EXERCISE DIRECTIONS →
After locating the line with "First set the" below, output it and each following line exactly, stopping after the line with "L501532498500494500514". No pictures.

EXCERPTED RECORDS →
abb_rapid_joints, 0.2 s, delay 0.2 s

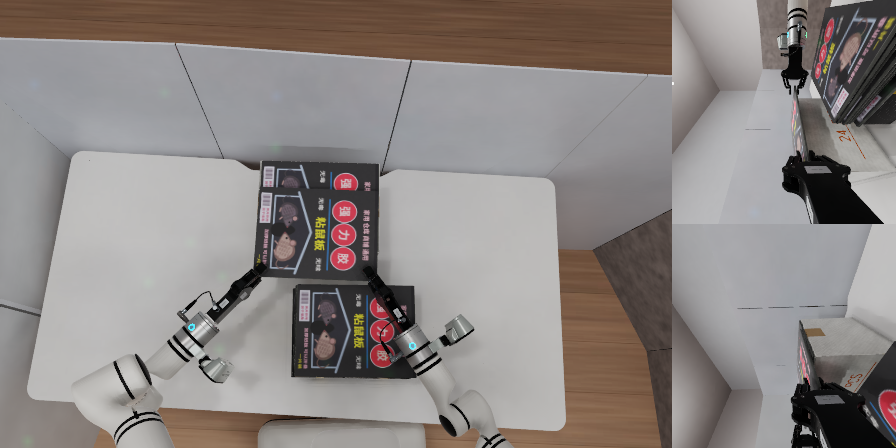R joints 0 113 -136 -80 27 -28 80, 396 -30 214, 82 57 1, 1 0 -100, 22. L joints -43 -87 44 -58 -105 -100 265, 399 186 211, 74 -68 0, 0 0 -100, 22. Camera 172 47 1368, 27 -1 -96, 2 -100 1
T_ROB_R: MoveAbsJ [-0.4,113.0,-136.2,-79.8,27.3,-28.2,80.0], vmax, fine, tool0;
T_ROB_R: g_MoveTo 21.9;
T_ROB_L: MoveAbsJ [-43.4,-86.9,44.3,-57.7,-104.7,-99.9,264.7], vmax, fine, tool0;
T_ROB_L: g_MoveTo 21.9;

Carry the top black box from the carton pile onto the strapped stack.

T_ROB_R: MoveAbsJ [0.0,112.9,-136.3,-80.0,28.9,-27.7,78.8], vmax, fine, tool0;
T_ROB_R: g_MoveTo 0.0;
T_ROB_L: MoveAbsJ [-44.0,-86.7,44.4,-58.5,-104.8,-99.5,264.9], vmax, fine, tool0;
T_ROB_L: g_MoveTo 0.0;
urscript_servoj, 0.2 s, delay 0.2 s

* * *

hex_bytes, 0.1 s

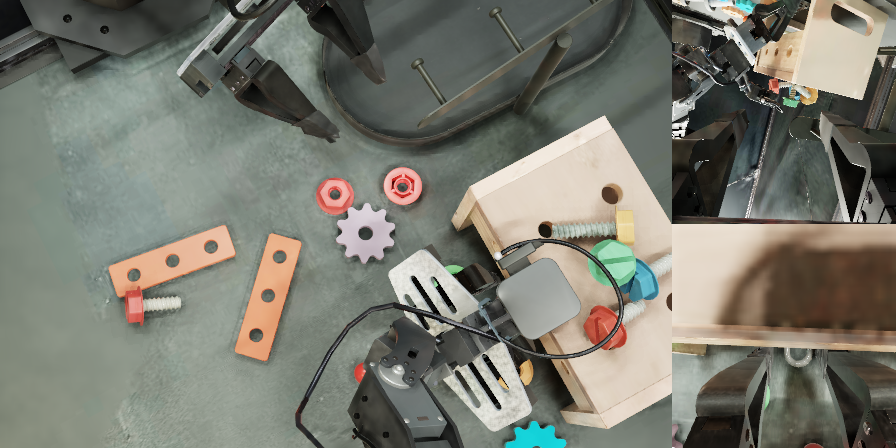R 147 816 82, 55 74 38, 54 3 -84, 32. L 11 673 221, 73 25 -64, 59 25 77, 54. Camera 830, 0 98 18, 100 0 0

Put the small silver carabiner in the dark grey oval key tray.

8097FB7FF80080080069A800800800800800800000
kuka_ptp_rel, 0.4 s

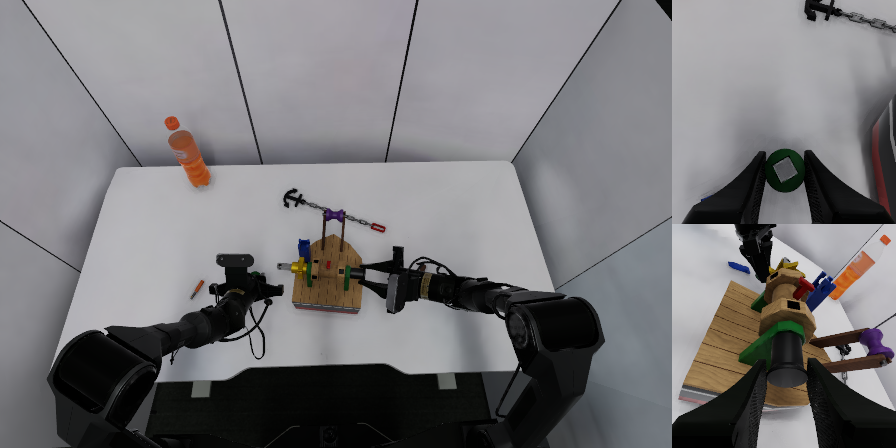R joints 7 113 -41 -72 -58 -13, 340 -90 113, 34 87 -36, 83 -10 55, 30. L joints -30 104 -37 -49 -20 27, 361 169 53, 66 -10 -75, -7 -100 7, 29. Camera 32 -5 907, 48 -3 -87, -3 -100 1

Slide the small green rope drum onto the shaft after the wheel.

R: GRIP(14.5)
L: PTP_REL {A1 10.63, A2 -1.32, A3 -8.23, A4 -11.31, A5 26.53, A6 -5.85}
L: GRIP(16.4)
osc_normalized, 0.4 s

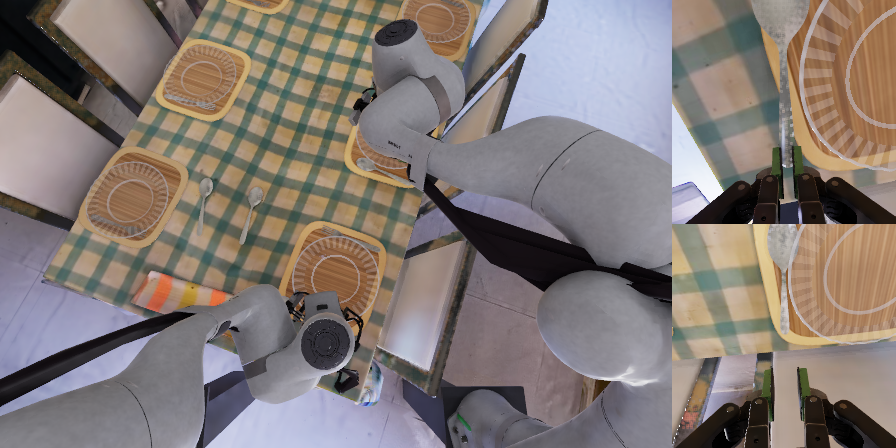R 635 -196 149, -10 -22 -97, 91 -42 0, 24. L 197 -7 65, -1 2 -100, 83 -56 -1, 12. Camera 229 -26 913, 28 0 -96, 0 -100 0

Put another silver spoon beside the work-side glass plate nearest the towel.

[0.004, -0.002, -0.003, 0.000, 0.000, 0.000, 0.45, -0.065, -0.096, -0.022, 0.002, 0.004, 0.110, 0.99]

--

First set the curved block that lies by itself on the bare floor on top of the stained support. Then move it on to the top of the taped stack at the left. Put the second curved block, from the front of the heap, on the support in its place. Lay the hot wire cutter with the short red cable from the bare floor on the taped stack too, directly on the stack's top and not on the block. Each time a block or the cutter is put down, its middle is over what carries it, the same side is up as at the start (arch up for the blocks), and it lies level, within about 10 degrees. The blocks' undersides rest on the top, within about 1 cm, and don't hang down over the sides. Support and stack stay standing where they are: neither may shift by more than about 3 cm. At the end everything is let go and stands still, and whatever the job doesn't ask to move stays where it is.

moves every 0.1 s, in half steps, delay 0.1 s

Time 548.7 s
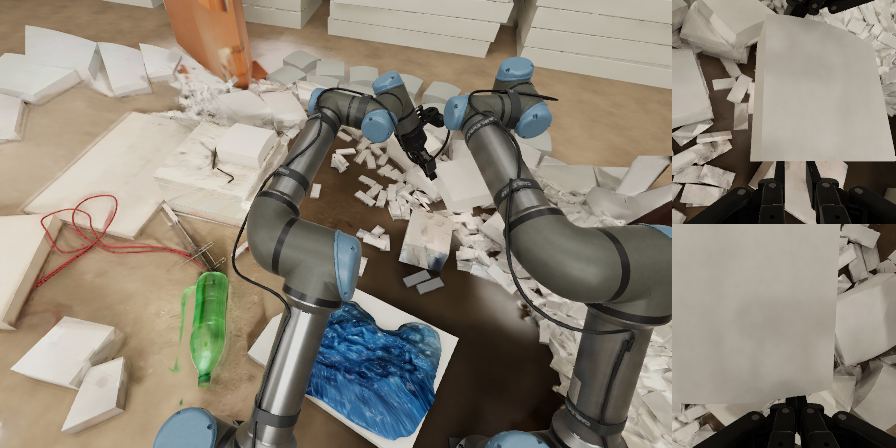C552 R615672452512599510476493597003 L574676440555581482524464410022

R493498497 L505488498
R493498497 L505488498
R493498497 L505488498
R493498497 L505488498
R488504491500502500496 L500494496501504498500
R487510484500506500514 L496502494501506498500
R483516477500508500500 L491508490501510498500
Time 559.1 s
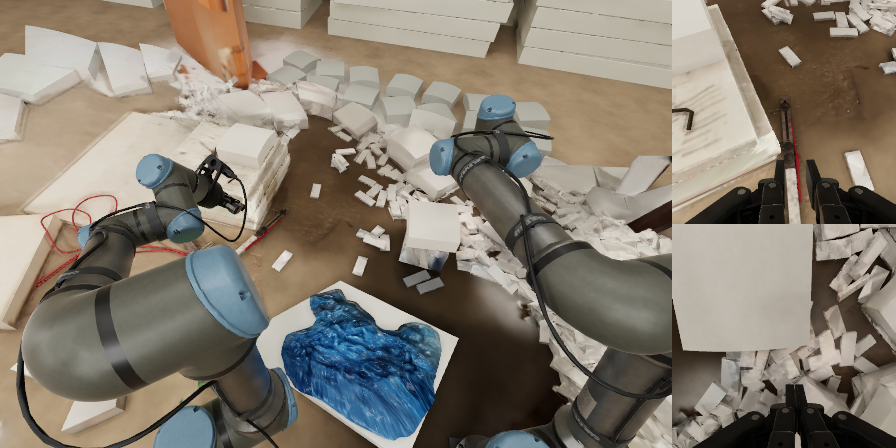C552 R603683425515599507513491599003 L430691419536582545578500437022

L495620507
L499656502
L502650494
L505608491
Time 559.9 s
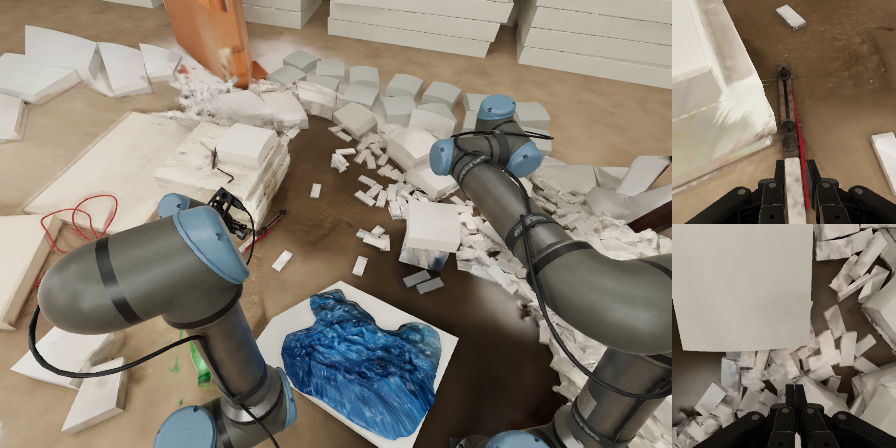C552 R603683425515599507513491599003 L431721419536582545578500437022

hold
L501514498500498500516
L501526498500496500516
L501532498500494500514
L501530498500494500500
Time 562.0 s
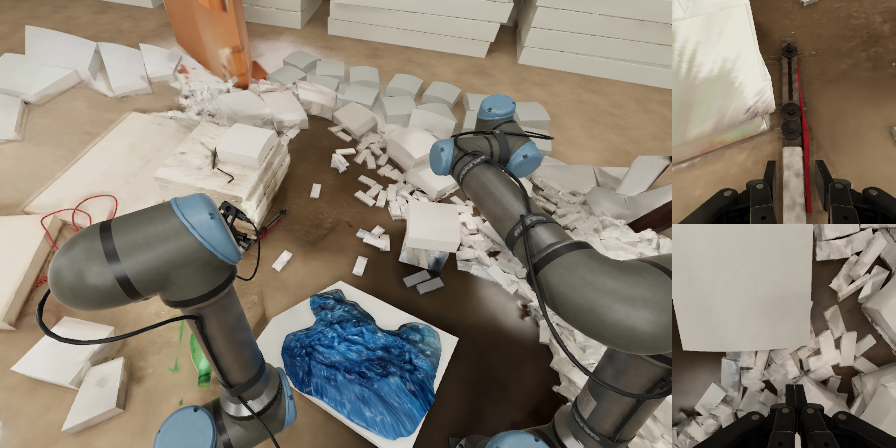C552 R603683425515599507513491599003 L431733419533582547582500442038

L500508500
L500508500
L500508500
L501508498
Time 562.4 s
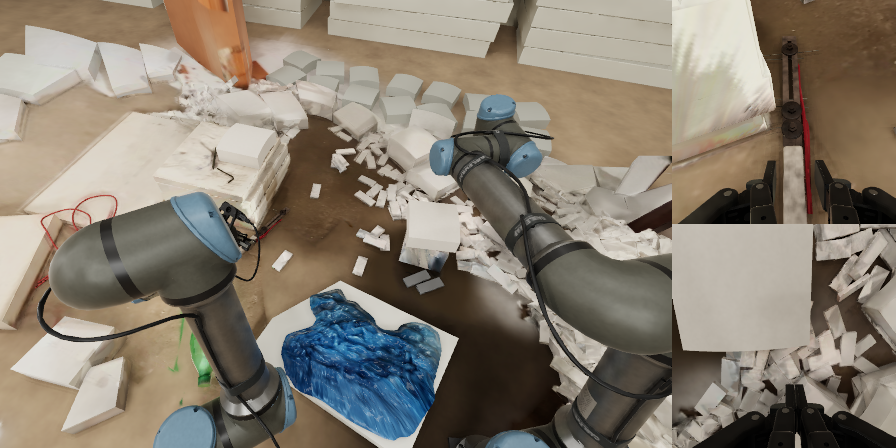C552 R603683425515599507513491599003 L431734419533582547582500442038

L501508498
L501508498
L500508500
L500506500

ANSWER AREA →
First set the curved block that lies by itself on the bare floor on top of the stained support. Then move it on to the top of the taped stack at the left. Put the second curved block, from the front of the heap, on the support in its place. Lay the hot wire cutter with the short red cable from the bare floor on the taped stack too, directly on the stack's top and not on the block. Each time a block or the cutter is put down, its middle is over what carries it, the same side is up as at the start (arch up for the blocks), and it lies level, within about 10 degrees. The blocks' undersides rest on the top, within about 1 cm, and don't hang down over the sides. Support and stack stay standing where they are: neither may shift by more than about 3 cm. At the end everything is let go and stands still, and whatever the job doesn't ask to move stays where it is.

moves every 0.1 s, in half steps, delay 0.1 s

Time 548.7 s
C552 R615672452512599510476493597003 L574676440555581482524464410022

R493498497 L505488498
R493498497 L505488498
R493498497 L505488498
R493498497 L505488498
R488504491500502500496 L500494496501504498500
R487510484500506500514 L496502494501506498500
R483516477500508500500 L491508490501510498500
Time 559.1 s
C552 R603683425515599507513491599003 L430691419536582545578500437022

L495620507
L499656502
L502650494
L505608491
Time 559.9 s
C552 R603683425515599507513491599003 L431721419536582545578500437022

hold
L501514498500498500516
L501526498500496500516
L501532498500494500514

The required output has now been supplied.